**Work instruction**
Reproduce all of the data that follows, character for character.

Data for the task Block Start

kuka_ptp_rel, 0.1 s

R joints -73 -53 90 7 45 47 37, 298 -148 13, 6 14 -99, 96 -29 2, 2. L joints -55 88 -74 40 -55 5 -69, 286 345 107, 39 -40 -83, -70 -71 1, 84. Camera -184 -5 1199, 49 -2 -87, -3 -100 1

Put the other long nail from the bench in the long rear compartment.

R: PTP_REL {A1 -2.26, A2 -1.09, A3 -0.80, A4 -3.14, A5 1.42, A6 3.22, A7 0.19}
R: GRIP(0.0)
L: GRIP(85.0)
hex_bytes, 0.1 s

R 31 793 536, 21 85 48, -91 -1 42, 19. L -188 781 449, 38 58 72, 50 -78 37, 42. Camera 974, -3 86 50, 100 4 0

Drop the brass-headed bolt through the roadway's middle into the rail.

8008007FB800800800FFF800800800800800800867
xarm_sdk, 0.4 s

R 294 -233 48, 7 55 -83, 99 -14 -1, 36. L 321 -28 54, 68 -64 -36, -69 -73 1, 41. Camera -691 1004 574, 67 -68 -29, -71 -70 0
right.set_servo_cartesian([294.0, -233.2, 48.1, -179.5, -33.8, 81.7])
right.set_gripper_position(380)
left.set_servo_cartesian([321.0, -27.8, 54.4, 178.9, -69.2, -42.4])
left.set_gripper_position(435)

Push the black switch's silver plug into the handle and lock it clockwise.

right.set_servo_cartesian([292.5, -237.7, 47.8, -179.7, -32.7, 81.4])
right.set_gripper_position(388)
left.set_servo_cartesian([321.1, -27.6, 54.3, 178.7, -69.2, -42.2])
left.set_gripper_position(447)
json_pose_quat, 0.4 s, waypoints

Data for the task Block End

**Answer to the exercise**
kuka_ptp_rel, 0.1 s

R joints -73 -53 90 7 45 47 37, 298 -148 13, 6 14 -99, 96 -29 2, 2. L joints -55 88 -74 40 -55 5 -69, 286 345 107, 39 -40 -83, -70 -71 1, 84. Camera -184 -5 1199, 49 -2 -87, -3 -100 1

Put the other long nail from the bench in the long rear compartment.

R: PTP_REL {A1 -2.26, A2 -1.09, A3 -0.80, A4 -3.14, A5 1.42, A6 3.22, A7 0.19}
R: GRIP(0.0)
L: GRIP(85.0)
hex_bytes, 0.1 s

R 31 793 536, 21 85 48, -91 -1 42, 19. L -188 781 449, 38 58 72, 50 -78 37, 42. Camera 974, -3 86 50, 100 4 0

Drop the brass-headed bolt through the roadway's middle into the rail.

8008007FB800800800FFF800800800800800800867
xarm_sdk, 0.4 s

R 294 -233 48, 7 55 -83, 99 -14 -1, 36. L 321 -28 54, 68 -64 -36, -69 -73 1, 41. Camera -691 1004 574, 67 -68 -29, -71 -70 0
right.set_servo_cartesian([294.0, -233.2, 48.1, -179.5, -33.8, 81.7])
right.set_gripper_position(380)
left.set_servo_cartesian([321.0, -27.8, 54.4, 178.9, -69.2, -42.4])
left.set_gripper_position(435)

Push the black switch's silver plug into the handle and lock it clockwise.

right.set_servo_cartesian([292.5, -237.7, 47.8, -179.7, -32.7, 81.4])
right.set_gripper_position(388)
left.set_servo_cartesian([321.1, -27.6, 54.3, 178.7, -69.2, -42.2])
left.set_gripper_position(447)
json_pose_quat, 0.4 s, waypoints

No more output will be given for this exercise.